Questions about housing conditions and the standard of living of households indicate some improvements since the time of NFHS-1. Sixty percent of households in India now have electricity and 39 percent have piped drinking water compared with 51 percent and 33 percent, respectively, at the time of NFHS-1. Sixty-four percent of households have no toilet facility compared with 70 percent at the time of NFHS-1.
About three-fourths (75 percent) of males and half (51 percent) of females age six and above are literate, an increase of 6-8 percentage points from literacy rates at the time of NFHS-1. The percentage of illiterate males varies from 6-7 percent in Mizoram and Kerala to 37 percent in Bihar and the percentage of illiterate females varies from 11 percent in Mizoram and 15 percent in Kerala to 65 percent in Bihar. Seventy-nine percent of children age 6-14 are attending school, up from 68 percent in NFHS-1. The proportion of children attending school has increased for all ages, particularly for girls, but girls continue to lag behind boys in school attendance. Moreover, the disparity in school attendance by sex grows with increasing age of children. At age 6-10, 85 percent of boys attend school compared with 78 percent of girls. By age 15-17, 58 percent of boys attend school compared with 40 percent of girls. The percentage of girls 6-17 attending school varies from 51 percent in Bihar and 56 percent in Rajasthan to over 90 percent in Himachal Pradesh and Kerala.
Women in India tend to marry at an early age. Thirty-four percent of women age 15-19 are already married including 4 percent who are married but gauna has yet to be performed. These proportions are even higher in the rural areas. Older women are more likely than younger women to have married at an early age: 39 percent of women currently age 45-49 married before age 15 compared with 14 percent of women currently age 15-19. Although this indicates that the proportion of women who marry young is declining rapidly, half the women even in the age group 20-24 have married before reaching the legal minimum age of 18 years. On average, women are five years younger than the men they marry. The median age at marriage varies from about 15 years in Madhya Pradesh, Bihar, Uttar Pradesh, Rajasthan, and Andhra Pradesh to 23 years in Goa.

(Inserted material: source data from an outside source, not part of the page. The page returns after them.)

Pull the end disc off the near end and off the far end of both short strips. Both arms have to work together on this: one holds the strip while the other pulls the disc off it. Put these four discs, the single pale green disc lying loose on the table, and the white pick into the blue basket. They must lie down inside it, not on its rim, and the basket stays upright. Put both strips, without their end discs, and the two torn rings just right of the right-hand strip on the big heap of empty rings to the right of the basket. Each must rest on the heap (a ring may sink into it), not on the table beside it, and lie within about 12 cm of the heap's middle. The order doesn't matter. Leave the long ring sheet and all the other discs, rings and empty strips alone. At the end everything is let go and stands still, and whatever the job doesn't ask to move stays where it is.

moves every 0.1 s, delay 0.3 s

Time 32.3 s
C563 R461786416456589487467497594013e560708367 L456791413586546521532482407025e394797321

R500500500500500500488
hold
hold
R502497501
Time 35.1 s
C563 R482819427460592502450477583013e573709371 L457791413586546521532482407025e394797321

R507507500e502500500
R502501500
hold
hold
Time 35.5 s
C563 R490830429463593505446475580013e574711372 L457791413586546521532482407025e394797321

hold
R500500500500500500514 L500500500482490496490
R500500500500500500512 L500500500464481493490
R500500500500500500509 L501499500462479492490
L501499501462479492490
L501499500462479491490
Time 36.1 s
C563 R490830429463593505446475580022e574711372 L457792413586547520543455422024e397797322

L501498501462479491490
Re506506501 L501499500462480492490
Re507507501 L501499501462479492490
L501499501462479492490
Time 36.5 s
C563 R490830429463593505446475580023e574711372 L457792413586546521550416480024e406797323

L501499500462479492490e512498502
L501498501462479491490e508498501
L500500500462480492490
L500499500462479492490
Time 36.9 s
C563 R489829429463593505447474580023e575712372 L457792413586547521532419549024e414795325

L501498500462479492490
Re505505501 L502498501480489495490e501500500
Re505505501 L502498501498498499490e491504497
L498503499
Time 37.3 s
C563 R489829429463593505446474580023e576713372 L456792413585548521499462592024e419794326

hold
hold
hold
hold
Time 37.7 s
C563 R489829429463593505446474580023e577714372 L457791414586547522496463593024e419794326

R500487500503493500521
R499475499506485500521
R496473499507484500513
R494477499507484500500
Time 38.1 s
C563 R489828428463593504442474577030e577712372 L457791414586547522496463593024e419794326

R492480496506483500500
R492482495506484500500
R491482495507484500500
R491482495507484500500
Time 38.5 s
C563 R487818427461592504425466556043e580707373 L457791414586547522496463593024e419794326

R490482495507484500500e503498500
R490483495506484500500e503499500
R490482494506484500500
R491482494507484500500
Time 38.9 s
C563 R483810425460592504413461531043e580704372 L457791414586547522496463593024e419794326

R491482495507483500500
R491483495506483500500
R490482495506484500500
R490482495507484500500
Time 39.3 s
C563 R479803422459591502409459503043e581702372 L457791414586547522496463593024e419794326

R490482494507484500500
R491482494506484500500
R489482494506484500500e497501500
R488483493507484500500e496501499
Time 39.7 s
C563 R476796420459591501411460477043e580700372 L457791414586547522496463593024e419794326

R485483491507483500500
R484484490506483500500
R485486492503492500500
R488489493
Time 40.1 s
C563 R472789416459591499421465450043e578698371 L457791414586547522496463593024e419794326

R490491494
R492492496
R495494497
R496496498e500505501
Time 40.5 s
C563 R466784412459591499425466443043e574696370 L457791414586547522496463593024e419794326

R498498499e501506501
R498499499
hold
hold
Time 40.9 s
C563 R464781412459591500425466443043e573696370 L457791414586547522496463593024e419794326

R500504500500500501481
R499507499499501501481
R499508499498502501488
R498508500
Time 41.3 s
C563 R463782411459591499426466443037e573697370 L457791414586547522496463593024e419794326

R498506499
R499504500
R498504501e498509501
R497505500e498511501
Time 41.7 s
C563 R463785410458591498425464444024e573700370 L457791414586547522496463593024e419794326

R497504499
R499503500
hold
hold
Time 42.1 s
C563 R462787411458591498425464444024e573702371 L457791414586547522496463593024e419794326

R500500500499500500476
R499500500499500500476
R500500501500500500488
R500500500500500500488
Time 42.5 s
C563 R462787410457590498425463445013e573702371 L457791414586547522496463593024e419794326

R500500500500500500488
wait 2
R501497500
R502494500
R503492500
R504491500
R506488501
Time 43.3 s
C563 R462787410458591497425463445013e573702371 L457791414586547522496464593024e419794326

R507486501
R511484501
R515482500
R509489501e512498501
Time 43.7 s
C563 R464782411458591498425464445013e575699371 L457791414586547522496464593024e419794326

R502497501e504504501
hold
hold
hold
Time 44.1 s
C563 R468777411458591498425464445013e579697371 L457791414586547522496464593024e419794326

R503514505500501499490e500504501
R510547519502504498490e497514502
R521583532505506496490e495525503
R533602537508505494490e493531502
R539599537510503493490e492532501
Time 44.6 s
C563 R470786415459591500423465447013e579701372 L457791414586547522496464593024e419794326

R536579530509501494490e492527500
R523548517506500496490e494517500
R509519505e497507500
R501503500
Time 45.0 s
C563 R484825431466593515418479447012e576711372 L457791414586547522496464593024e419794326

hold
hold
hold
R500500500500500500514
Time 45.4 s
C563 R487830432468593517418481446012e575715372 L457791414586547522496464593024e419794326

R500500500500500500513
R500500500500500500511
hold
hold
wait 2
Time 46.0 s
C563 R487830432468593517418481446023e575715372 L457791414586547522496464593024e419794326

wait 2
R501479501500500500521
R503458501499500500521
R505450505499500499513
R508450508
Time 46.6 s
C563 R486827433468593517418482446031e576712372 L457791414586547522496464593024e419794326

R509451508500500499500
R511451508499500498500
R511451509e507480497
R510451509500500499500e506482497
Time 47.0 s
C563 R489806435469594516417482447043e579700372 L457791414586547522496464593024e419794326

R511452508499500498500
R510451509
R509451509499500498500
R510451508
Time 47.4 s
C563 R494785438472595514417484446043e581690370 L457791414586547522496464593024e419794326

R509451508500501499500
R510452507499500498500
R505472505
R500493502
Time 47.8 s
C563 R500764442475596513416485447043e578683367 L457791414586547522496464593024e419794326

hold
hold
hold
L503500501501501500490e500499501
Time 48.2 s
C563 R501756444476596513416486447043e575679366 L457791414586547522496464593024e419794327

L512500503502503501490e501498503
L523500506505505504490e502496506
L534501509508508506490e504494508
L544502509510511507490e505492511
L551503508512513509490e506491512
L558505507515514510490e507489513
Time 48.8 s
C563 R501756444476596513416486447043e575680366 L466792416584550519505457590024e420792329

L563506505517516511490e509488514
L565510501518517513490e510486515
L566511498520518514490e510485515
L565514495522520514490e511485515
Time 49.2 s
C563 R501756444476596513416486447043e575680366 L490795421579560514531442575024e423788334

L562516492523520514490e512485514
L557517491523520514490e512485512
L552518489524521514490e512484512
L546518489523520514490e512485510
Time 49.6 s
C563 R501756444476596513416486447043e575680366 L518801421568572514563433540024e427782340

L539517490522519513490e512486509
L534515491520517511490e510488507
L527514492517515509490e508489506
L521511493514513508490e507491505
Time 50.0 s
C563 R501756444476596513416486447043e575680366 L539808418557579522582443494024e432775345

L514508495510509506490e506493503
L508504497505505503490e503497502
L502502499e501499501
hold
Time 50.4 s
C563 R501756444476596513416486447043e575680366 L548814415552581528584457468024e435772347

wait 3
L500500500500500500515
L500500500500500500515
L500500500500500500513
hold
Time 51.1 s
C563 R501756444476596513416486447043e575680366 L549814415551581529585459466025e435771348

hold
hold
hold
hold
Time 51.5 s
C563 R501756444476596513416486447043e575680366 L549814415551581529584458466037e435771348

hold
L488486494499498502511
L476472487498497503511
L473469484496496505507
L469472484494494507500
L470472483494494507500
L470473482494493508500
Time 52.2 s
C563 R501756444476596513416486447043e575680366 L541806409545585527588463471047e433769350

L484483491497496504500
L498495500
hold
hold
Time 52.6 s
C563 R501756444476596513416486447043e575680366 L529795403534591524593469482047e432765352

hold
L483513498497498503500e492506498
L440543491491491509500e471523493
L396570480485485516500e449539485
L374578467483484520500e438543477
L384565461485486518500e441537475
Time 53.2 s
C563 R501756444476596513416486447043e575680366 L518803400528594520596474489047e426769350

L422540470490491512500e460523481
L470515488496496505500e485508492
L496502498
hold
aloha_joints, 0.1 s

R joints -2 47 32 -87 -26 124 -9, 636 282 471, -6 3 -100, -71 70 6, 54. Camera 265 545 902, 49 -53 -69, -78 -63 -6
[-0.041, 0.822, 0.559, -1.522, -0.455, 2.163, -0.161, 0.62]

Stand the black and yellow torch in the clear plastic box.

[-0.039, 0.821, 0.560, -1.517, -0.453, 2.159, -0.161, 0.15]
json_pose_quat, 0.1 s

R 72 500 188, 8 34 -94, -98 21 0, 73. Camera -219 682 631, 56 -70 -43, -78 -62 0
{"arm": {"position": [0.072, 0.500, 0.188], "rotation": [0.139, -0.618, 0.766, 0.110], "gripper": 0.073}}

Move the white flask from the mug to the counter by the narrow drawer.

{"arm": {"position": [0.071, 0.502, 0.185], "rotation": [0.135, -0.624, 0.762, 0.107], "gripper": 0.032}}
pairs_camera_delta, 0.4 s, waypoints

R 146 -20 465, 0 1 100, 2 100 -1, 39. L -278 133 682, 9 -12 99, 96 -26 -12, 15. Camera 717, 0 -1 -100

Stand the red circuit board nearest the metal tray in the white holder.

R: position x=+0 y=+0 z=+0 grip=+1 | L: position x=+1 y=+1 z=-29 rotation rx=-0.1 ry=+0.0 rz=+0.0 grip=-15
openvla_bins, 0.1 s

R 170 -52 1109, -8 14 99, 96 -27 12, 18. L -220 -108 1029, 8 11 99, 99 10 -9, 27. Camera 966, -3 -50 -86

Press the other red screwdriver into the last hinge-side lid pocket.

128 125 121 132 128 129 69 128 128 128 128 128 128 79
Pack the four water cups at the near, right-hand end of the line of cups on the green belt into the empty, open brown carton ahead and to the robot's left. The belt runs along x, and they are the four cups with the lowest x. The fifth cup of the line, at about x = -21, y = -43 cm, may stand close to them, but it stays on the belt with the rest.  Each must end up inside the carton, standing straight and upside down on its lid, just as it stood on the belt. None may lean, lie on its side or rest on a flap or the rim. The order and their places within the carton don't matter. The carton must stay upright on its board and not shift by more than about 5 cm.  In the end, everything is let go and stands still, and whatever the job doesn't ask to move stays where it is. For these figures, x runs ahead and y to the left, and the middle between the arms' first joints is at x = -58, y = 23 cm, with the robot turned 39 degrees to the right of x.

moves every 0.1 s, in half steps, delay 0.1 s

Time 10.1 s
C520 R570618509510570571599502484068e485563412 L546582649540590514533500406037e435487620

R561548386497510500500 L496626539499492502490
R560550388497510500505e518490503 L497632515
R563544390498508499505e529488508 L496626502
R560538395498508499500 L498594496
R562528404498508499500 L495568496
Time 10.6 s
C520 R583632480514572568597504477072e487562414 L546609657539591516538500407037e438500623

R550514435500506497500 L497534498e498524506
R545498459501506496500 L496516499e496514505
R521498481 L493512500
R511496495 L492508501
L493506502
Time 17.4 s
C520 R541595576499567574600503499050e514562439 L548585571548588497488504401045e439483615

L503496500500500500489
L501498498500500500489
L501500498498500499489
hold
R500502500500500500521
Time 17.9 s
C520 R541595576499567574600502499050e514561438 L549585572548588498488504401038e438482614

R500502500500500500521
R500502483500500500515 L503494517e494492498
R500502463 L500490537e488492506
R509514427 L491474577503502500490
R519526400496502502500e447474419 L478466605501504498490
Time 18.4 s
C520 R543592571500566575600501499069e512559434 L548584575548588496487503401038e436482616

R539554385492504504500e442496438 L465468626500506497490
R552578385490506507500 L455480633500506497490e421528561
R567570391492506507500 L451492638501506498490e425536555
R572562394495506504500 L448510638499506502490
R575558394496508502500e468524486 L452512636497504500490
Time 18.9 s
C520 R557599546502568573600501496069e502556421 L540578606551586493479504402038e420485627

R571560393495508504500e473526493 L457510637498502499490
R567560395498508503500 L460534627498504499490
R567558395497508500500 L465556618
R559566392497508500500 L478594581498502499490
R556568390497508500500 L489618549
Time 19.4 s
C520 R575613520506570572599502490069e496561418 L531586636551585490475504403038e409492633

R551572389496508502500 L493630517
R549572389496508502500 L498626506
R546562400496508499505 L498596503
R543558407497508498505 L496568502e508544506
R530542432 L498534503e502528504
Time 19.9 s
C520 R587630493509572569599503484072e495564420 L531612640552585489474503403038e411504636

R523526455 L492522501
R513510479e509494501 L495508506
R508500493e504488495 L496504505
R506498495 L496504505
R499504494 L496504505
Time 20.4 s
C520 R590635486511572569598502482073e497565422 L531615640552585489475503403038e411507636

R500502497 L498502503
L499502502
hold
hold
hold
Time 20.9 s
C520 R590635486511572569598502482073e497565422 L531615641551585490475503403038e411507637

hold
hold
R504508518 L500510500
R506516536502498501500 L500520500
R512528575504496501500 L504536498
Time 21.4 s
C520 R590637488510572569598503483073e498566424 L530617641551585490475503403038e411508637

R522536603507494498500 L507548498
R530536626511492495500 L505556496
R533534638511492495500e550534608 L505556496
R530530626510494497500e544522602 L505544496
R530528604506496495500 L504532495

As part of an increasing emphasis on gender issues, NFHS-2 asked women about their participation in household decisionmaking. In India, 91 percent of women are involved in decision-making on at least one of four selected topics. A much lower proportion (52 percent), however, are involved in making decisions about their own health care. There are large variations among states in India with regard to women's involvement in household decisionmaking. More than three out of four women are involved in decisions about their own health care in Himachal Pradesh, Meghalaya, and Punjab compared with about two out of five or less in Madhya Pradesh, Orissa, and Rajasthan. Thirty-nine percent of women do work other than housework, and more than two-thirds of these women work for cash. Only 41 percent of women who earn cash can decide independently how to spend the money that they earn. Forty-three percent of working women report that their earnings constitute at least half of total family earnings, including 18 percent who report that the family is entirely dependent on their earnings. Women's work-participation rates vary from 9 percent in Punjab and 13 percent in Haryana to 60-70 percent in Manipur, Nagaland, and Arunachal Pradesh.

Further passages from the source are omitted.